Heute kommt es nur noch selten vor, dass Grundstücke in Deutschland keinen Anschluss an die öffentliche Abwasserkanalisation haben. Grundsätzlich kann man das moderne Entwässerungssystem in zwei große Bereiche unterscheiden: die Gebäude- und die Flächenentwässerung. Dabei zählt man zur Gebäudeentwässerung auch das Niederschlagswasser, das von den Dachflächen über Dachrinnen und Fallrohre abgeleitet wird. Außerdem ist natürlich die innerhäusliche Abwasserentsorgung ein Teil der Gebäudeentwässerung. Für diesen Bereich bieten die Hersteller von Entwässerungstechnik neben Rohrsystemen auch viel zusätzliche Haustechnik an: zum Vermeiden von Überschwemmungen oder zur dezentralen Abwasserreinigung.

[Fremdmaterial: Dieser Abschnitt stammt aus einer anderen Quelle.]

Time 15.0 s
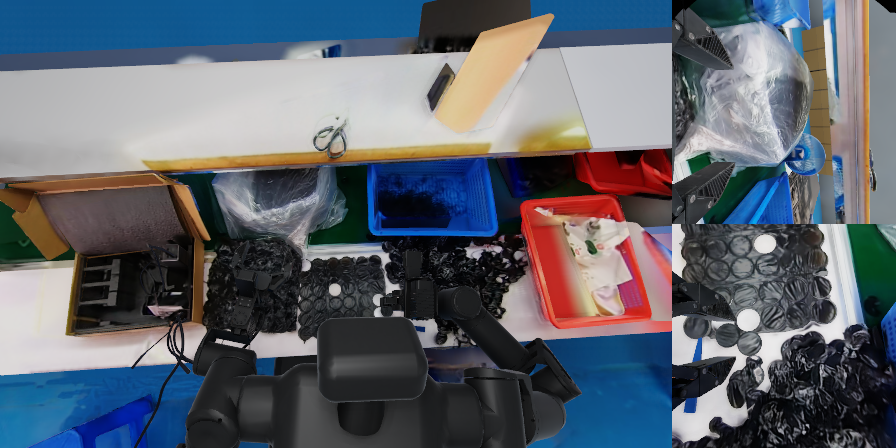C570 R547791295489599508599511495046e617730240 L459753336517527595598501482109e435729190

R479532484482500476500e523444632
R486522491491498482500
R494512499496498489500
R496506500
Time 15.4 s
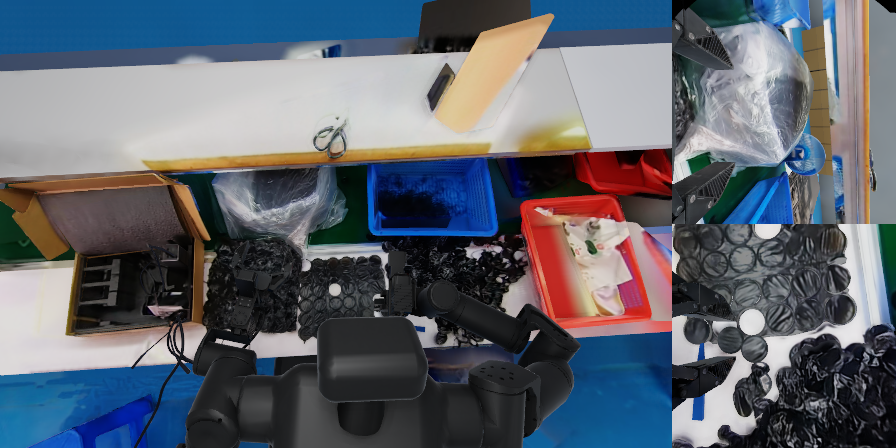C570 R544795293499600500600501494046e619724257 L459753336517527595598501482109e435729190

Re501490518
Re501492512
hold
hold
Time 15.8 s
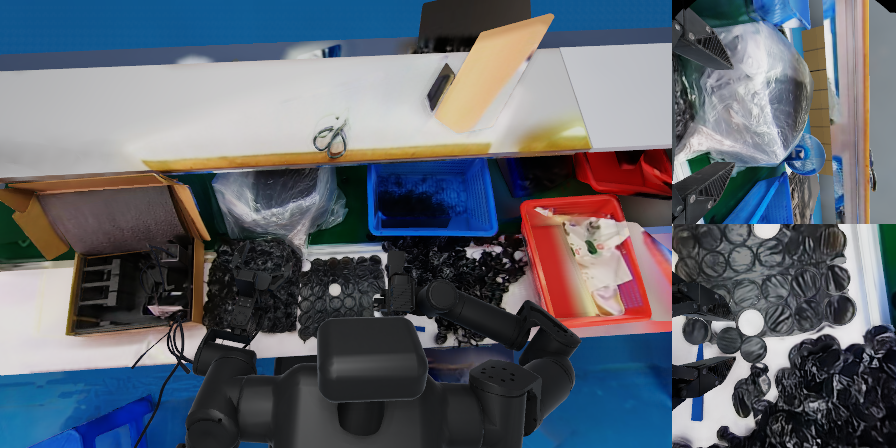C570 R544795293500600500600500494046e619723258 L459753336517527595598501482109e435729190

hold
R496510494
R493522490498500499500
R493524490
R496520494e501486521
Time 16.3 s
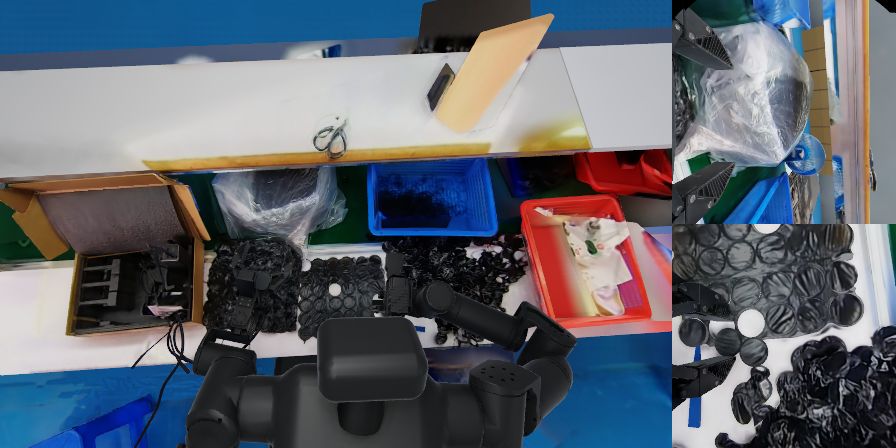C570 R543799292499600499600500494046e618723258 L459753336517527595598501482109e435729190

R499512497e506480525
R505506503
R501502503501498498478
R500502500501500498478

Mithilfe von Rückstausicherungen wird zum Beispiel verhindert, dass bei einem Stau im Kanalsystem das Abwasser in die Hausabflussleitungen zurückgedrückt wird und es dadurch im Kellerbereich zu Überschwemmungen kommt. Technisch geschieht das meist durch Rückstauklappen innerhalb der Abflussrohre, die bei Wasserdruck öffnen – allerdings nur in Fließrichtung des Kanals, nicht umgekehrt. Im Gegensatz zu solchen passiven Rückstausicherungen handelt es sich bei Hebeanlagen um Pumpensysteme, mit denen man Abwasser auf ein höher liegendes Niveau pumpt, von dem aus es rückstausicher in den Kanal geleitet werden kann. Hebeanlagen kommen dort zum Einsatz, wo kein natürliches Rohrgefälle zum Kanal vorhanden ist.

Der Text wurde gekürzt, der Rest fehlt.